It can be due to a wide variety of reasons, and from our first-hand experience with customers complaining to us about things like this; and it can well be down to one of the reasons listed below.
Spiders and Bots.
For bots like Google and Bing, they comply with robots.txt exclusion rules; however, even though they’re friendly bots doesn’t mean they may not crawl your website too often which causes a cost on lost bandwidth. In the case of Google, you can contact them about it and they will artificially reduce the amount of times Google’s bots crawl your website in order to reduce the amount of bandwidth they’re causing you to lose as a result of crawling your website too often.
However, unfortunately, not all bots or search spiders from some less popular search providers will comply with robots.txt exclusion rules (if you have them in place), and specifically, reduce the amount of times they crawl your website when you contact the company about it. We’ve had complaints from customers about search spiders for the Baidu search engine crawling their websites too often causing a huge loss of bandwidth – and if you search up on this, it’s a pretty well-reported problem with many webmasters.
How do I find out whether it is due to a spider/bot that is causing a lot of my account’s bandwidth to be used?
You can check the statistics available in Awstats which gives real-time statistics regarding the traffic to your website – Awstats is available to both whUK cPanel Web Hosting and whUK Windows Web Hosting customers.
Awstats can provide specific information as to what identified and unidentified spiders and bots are visiting your website and how much data has been transferred as a result (bandwidth).
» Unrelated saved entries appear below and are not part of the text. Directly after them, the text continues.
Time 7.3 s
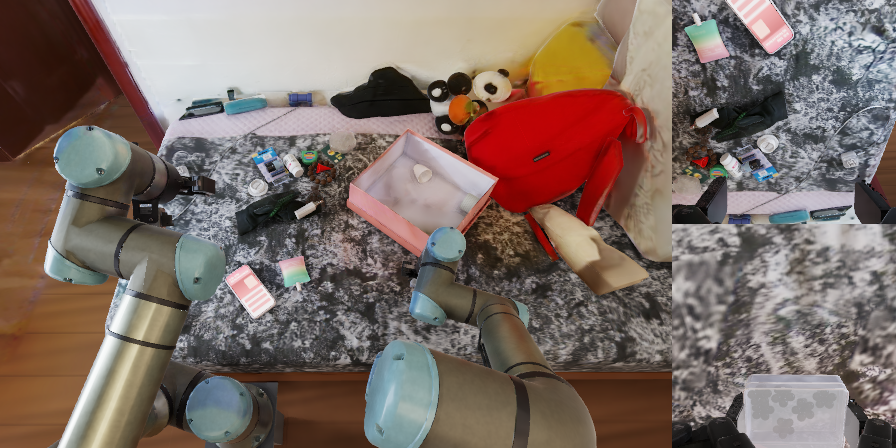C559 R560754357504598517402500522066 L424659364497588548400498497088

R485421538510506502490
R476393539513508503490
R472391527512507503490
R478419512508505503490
You’ll also find the IPs of these bots and search spiders in Awstats, too; if you wish to block the specific IP or IP range.
We would only recommend you block an IP range if it will not affect you. For example, if you have a business website and you get a large portion of traffic which would otherwise be blocked if you blacklisted an IP range, then perhaps in this case blocking an IP range may affect you. But blocking a single IP alone may not be enough – but it is worth the try and see whether it improves bandwidth usage.
How can I stop spiders and bots from crawling my website too often?
Well, obviously in the case of Google and Bing search engines, contacting them about it may well resolve the issue – Google definitely does reduce the amount of times it will crawl your website if you contact them with a legitimate concern.
However, for search engines like Baidu, which is the most popular search engine in China (and is a Chinese search engine provider), you may need to consider blocking their IP range or the entire country if other measures before it do not work. However, it’s fair to say Baidu as many other search engines will likely have search bots from many different countries, but blocking IP ranges may definitely help elevate the issue.
While we cannot verify whether Baidu’s search spiders comply with robots.txt exclusions or not, if you search about it, it becomes questionable as to whether Baidu does actually comply with the voluntary robots exclusion rules.
Are search engines required to comply with robots.txt exclusions?
Not really. It’s really more of an ethical than a legal issue. While we’re not lawyers and we could be wrong; as far as we’re aware, search engines do not need to comply with robots.txt exclusion rules at all. Your only absolute last-resort remedy is to blacklist culprit IPs.
If you require any assistance with this particular issue, you are welcome to contact our technical support department.
As well as search spiders possibly being the root cause of bandwidth loss, it can also be down to images there are a few things you need to look out for.
not being compressed and optimised so they both load faster on your website and save you bandwidth (which saves you money!)
You can use free software utilities to do this. On Macs, you can use ImageOptim. On Linux distributions you can use Trimage (also available in the Ubuntu Software Centre). However, there are plenty of web-based utilities that do the same thing.
Well, this isn’t going to give you the most impressive savings, it is a “every little helps”. There are free online tools that you can use that compresses your CSS code by removing all unneeded whitespaces between your CSS selectors, properties and property values.
Both techniques can save you a sizable portion of bandwidth especially if you have a high-traffic website.
Using the jQuery library?
If you’re using the jQuery library, always use the minified version. It’s exactly the same as the full version but it’s much smaller in size because it is essentially compressed. However, if you don’t want to waste bandwidth having the jQuery library on your server – why not take advantage of being able to use the jQuery library hosted on Google’s, Microsoft’s or jQuery’s servers through their Content Delivery Network? The only different is the src attribute is to Google’s, Microsoft’s or jQuery’s servers where the library is hosted for you to use.